Taking a proactive stance against waiting to admit patients for inpatient care.
Reprinted from Eating Disorders Review
January/February 2012 Volume 23, Number 1
©2012 Gürze Books
According to British eating disorders specialists Drs. Richard Sly and Bryony Bamford, inpatient eating disorders unit are increasingly being asked to admit patients at lower body mass indexes (BMIs), often delaying hospital treatment until it is medically unavoidable. At their hospital, St. George’s Hospital, London, there has been a consistent drop in inpatient BMIs for adults with anorexia nervosa (AN), from a yearly average of 14.1 kg/m2 in 2007 to 13.6 kg/m2 in 2009.

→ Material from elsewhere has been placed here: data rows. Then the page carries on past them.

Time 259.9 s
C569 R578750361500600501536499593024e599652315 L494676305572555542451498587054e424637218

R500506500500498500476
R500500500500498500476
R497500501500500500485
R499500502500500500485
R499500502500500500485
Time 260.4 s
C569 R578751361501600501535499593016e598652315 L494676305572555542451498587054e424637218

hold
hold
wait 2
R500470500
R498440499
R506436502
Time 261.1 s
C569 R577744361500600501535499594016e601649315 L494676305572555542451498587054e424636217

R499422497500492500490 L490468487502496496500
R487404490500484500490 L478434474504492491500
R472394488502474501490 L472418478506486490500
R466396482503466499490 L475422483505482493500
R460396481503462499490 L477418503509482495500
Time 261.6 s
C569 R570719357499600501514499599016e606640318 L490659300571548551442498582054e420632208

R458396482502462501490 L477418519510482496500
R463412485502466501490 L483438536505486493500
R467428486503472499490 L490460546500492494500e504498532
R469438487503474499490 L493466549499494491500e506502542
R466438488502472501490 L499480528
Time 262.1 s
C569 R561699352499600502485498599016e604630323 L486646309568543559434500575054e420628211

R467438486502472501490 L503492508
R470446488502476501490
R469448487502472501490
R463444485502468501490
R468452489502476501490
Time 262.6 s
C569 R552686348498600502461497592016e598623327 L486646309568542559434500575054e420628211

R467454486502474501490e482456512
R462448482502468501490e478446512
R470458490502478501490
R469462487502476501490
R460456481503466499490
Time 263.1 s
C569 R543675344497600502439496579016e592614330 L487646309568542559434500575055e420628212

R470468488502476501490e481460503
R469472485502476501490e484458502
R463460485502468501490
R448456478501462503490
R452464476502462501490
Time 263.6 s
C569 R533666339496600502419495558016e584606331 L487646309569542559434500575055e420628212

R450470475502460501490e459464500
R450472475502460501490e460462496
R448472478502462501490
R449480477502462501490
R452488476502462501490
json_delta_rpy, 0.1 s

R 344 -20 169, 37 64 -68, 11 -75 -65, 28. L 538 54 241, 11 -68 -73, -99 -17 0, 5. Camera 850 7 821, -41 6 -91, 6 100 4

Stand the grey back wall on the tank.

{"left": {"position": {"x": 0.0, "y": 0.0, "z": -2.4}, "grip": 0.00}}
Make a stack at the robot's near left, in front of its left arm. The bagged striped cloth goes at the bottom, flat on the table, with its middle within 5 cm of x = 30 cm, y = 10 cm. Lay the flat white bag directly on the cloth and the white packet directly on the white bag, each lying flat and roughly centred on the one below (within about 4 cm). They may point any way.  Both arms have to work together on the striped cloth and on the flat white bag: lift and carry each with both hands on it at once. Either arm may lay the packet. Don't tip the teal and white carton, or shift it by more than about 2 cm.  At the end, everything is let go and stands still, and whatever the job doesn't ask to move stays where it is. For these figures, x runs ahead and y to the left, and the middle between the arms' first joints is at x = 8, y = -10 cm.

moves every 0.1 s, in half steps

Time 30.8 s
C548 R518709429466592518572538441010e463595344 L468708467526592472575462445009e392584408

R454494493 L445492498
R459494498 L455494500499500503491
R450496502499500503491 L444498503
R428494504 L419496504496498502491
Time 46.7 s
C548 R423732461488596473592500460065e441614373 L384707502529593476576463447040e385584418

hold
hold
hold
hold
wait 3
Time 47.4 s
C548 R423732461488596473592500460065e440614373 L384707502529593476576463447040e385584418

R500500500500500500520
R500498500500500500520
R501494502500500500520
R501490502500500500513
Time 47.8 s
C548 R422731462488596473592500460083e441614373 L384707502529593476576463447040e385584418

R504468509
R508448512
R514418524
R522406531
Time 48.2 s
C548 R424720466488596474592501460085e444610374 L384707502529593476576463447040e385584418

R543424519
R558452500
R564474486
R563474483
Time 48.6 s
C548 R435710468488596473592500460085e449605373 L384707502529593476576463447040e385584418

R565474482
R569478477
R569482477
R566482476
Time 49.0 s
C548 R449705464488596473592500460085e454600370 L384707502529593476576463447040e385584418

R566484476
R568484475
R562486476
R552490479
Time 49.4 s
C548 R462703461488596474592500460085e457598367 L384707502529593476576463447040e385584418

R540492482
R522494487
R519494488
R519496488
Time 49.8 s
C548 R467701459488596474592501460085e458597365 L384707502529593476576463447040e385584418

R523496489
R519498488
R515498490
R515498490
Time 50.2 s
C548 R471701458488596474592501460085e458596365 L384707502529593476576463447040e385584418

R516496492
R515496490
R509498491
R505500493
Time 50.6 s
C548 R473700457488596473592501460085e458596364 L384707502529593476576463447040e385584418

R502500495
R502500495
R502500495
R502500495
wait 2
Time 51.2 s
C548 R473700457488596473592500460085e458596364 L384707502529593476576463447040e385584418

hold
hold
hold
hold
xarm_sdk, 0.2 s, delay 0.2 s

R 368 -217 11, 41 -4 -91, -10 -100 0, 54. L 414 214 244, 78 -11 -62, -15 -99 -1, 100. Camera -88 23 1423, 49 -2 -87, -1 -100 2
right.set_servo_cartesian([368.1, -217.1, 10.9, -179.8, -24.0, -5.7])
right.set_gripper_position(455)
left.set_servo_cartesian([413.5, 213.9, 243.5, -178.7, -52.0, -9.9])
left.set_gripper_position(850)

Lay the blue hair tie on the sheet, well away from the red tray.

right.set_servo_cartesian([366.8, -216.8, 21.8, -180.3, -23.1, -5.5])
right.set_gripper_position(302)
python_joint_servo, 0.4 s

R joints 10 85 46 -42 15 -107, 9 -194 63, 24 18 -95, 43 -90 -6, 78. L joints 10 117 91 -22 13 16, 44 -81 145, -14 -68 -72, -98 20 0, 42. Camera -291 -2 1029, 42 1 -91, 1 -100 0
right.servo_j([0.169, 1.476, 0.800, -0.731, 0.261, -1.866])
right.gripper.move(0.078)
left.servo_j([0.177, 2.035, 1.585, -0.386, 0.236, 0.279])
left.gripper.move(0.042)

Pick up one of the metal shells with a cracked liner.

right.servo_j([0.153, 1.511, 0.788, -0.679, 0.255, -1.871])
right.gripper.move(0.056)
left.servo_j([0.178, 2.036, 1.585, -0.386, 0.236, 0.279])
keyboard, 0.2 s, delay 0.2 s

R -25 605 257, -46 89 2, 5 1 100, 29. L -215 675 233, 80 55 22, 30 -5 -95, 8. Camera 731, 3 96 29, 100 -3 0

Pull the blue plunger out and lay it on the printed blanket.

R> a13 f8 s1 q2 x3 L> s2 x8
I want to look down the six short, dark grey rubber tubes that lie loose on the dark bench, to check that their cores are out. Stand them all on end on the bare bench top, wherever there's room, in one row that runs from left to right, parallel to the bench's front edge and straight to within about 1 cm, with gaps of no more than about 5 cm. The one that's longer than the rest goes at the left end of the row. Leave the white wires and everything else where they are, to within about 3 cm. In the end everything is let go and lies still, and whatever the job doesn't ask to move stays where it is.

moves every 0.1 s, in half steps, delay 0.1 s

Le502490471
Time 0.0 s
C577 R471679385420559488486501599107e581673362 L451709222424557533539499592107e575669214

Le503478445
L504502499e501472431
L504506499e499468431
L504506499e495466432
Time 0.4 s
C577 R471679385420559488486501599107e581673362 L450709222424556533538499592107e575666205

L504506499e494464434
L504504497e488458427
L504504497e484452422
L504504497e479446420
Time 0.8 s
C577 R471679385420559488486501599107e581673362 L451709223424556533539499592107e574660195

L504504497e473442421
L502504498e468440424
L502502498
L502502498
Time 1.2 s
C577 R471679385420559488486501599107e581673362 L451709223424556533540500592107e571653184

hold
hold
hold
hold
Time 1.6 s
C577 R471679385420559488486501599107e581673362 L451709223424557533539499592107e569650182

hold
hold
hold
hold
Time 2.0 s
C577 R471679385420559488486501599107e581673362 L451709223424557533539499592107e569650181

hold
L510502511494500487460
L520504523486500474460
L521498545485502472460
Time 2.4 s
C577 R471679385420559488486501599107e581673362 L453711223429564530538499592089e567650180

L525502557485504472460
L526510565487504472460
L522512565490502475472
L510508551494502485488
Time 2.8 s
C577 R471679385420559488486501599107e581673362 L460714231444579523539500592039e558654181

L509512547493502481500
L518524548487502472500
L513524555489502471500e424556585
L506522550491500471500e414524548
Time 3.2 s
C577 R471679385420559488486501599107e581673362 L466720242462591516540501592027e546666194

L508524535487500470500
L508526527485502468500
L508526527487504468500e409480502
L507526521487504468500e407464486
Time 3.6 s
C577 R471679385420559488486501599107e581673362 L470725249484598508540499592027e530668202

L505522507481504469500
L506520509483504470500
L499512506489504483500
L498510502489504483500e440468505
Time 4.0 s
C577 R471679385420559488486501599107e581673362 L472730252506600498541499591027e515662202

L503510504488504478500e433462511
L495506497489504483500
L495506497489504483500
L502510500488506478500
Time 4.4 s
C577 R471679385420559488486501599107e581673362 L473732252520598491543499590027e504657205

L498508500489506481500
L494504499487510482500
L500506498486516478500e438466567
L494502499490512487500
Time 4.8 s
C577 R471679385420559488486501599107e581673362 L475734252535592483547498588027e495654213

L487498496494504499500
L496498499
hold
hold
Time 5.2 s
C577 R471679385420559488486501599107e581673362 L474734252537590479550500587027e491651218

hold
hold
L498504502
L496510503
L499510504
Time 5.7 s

The two physicians designed a study to explore two hypotheses: first, that patients admitted at lower BMIs will have poorer weight outcomes at the end of treatment, and next, that these patients will have higher rates of re-admission within one year of discharge (Eur Eat Disorders Rev 2011; 19:407). To test the hypotheses, the authors studied 79 females and 3 males recruited from a national eating disorder inpatient unit. The mean age of participants was 27 years and participants met DSM-IV criteria for AN restrictive subtype (80.5%) or AN binge-purge subtype (19.5%). Participants were assigned to two groups: those with a BMI greater than 15 (15 patients) or BMIs less than 15 kg (67 patients). Patients were allocated to a “poor weight outcome” subgroup if their discharge weight was less than 17.5 or to “good weight outcome” subgroup if their discharge weight was more than 17.5.
How patients did
As the authors had anticipated, there was a significant positive correlation between a patient’s admission BMI and discharge BMI. Patients who had been admitted with BMIs greater than 15 had significantly higher BMIs on discharge than did those whose BMIs had been less than 15 on admission. Dropout rates were similar between the two groups ( 53% and 54%). Weight gained and duration of treatment were approximately the same in the two groups of patients.
As predicted, 95.5% of patients who had been originally admitted for treatment at BMIs less than 15 were readmitted to treatment within a year of discharge; only 1 patient with a pre-admission BMI above 15 was re-admitted. Thus, there was a significant relationship between low admission BMI and subsequent re-admission for treatment.
As Drs. Sly and Bamford note, no differences were seen in total weight gain across hospital stay, which meant that those patients admitted at lower weight were subsequently being discharged at lower weights. Nearly one-third of patients admitted below a BMI of 15 were readmitted for treatment within 1 year. Should longer hospital stays be promoted to achieve healthy weight gain before discharge or should patients be admitted at an earlier stage of AN to maximize the chances of patients achieving a healthy weight gain before being discharged? The authors obviously vote for being proactive, and admitting patients earlier to achieve a better outcome and reduce the need for re-hospitalization.